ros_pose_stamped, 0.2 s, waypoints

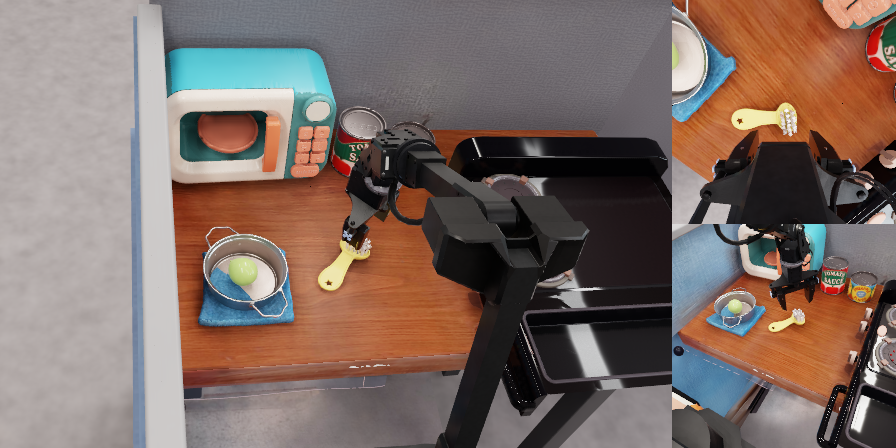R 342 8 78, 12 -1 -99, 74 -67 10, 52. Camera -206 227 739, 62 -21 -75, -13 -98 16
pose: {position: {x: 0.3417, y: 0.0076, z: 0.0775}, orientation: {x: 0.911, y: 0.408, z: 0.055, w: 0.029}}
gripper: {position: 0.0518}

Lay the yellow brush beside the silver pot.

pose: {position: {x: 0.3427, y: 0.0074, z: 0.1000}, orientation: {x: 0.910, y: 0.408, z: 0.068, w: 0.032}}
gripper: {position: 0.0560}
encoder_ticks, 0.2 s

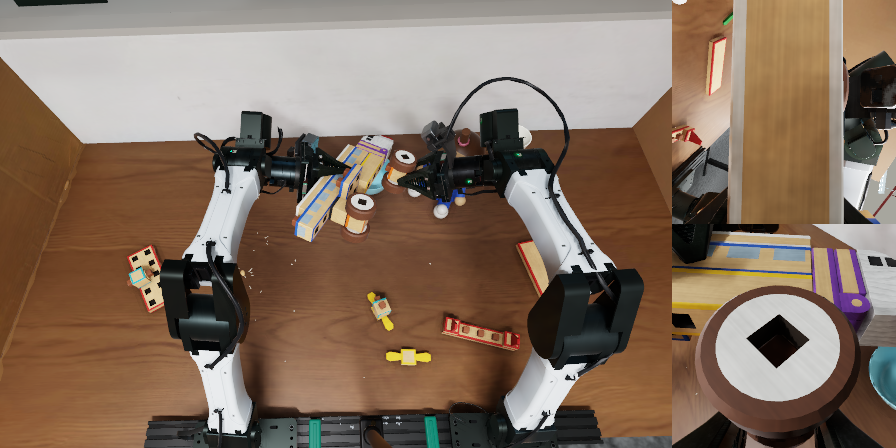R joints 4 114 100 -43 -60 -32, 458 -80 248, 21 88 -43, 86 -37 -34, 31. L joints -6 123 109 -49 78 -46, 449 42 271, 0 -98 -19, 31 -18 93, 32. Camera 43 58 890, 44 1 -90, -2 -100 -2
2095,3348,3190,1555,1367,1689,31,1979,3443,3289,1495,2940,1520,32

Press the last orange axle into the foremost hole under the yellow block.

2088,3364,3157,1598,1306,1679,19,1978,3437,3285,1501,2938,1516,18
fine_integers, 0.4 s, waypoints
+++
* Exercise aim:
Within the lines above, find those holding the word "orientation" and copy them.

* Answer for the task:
pose: {position: {x: 0.3417, y: 0.0076, z: 0.0775}, orientation: {x: 0.911, y: 0.408, z: 0.055, w: 0.029}}
pose: {position: {x: 0.3427, y: 0.0074, z: 0.1000}, orientation: {x: 0.910, y: 0.408, z: 0.068, w: 0.032}}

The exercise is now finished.